Great post. Thank you ! I highlighted the parts that stood out for me. I do find it interesting about the statement that information cannot be disclosed and yet the amount of the last agreement is given. So I guess the information eventually gets disclosed. It would be nice if the info in all these deals would get disclosed sooner rather than after the fact. Reading this stuff makes me think we are in a good position. Note the $26.00 share price offered. And there was all this discussion a few days ago about RP talking about $21.00???? Makes that kind of talk less far fetched IMO. I'm also noting the slight change of the bid and ask. And didn't Silversurfer provide info about the judge reporting back on the 28th? GLTAL Oh yes, that part about $350 million, that would now be $175 million times seven. And that is just from Samsung!!!

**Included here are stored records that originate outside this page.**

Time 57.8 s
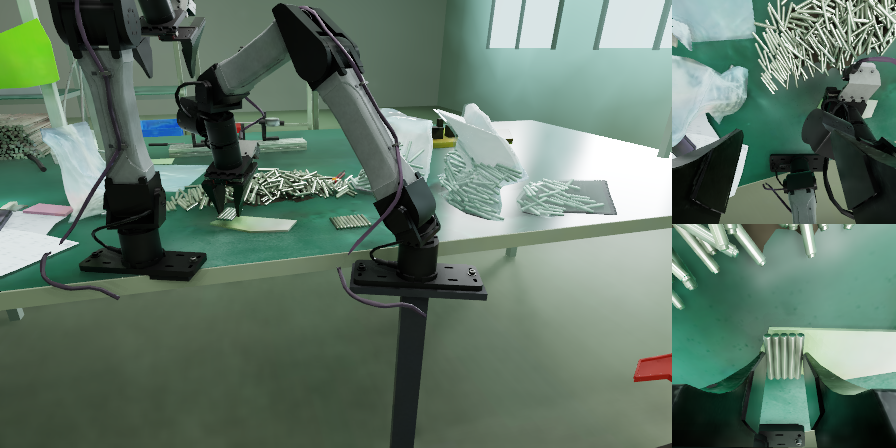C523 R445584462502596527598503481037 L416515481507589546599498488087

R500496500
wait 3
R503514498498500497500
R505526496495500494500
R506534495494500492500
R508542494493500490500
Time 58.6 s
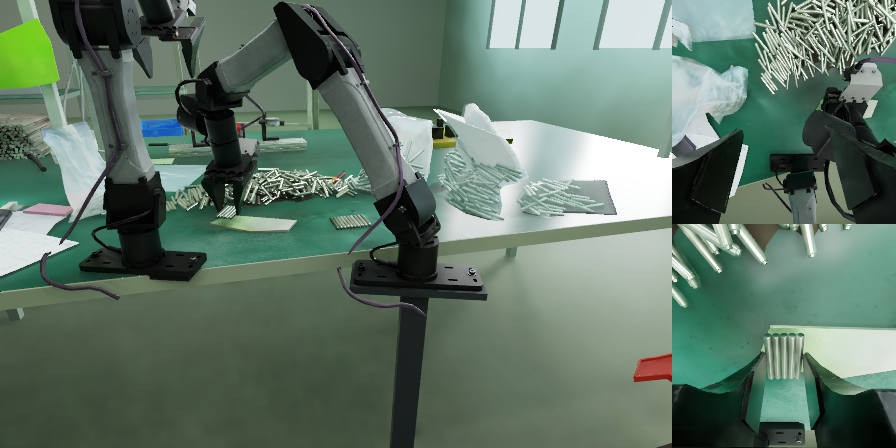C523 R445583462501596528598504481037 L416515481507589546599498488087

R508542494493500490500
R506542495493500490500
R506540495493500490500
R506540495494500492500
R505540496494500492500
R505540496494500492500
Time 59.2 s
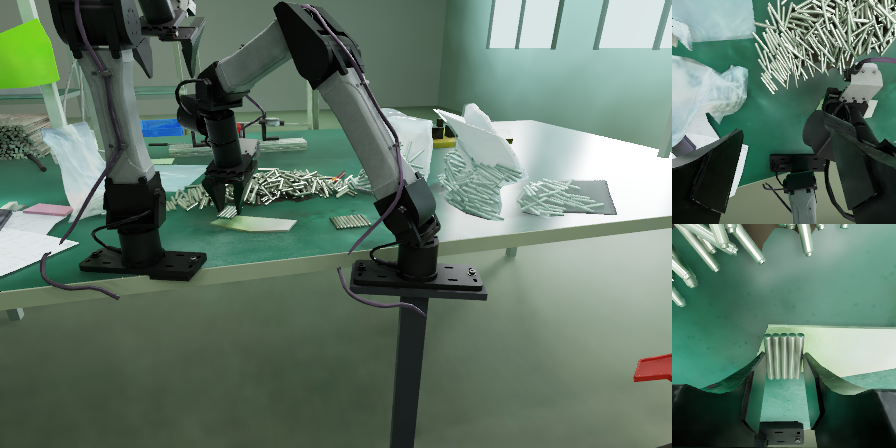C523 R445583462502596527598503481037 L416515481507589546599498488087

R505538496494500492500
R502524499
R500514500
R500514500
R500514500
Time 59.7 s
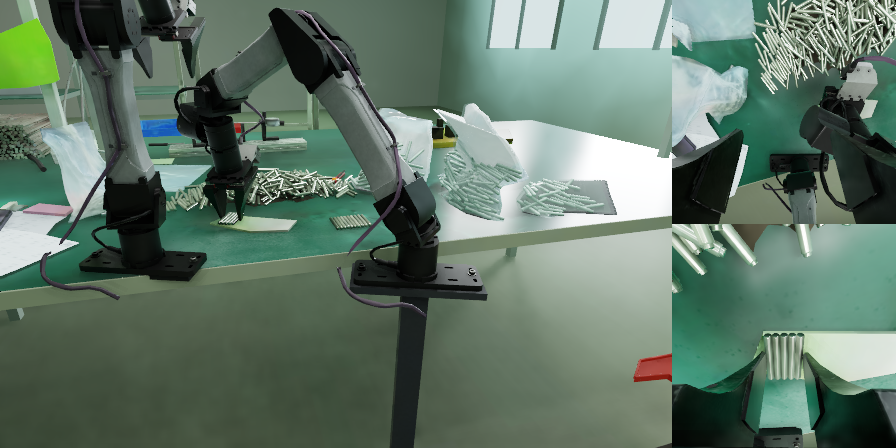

"Although some information cannot be disclosed due to an agreement between the two parties, the royalty rate will be about half the rate applied in the existing contract," Samsung said in a filing to the Korea Exchange.

"We are very pleased with the agreements announced today. Furthermore, continued access to Samsung's flash capacity under competitive terms gives us greater flexibility in managing our future capital expenditures, SanDisk chairman and CEO Eli Harari said in a joint statement released later on Wednesday.

The new agreements would become effective when the current cross license and supply agreements expired on August 14, 2009, and would run for seven years from that date, the statement said.

In an interview conducted last week at the Reuters Global Technology Summit in New York, Harari had described the renewal negotiations as "quite intense."

He had indicated the possibility of litigation if an agreement was not reached, as Samsung and its customers would then be infringing patents that SanDisk holds.

Samsung, the world's top maker of NAND flash memory chips, pays about $350 million a year in royalties to SanDisk for its patented technology, widely used in digital cameras, music players and other electronic devices.

Last year, SanDisk spurned an unsolicited buyout offer from Samsung for $26 per share, saying the offer undervalued the company. Samsung dropped its bid in October, citing SanDisk's deepening losses and uncertain outlook.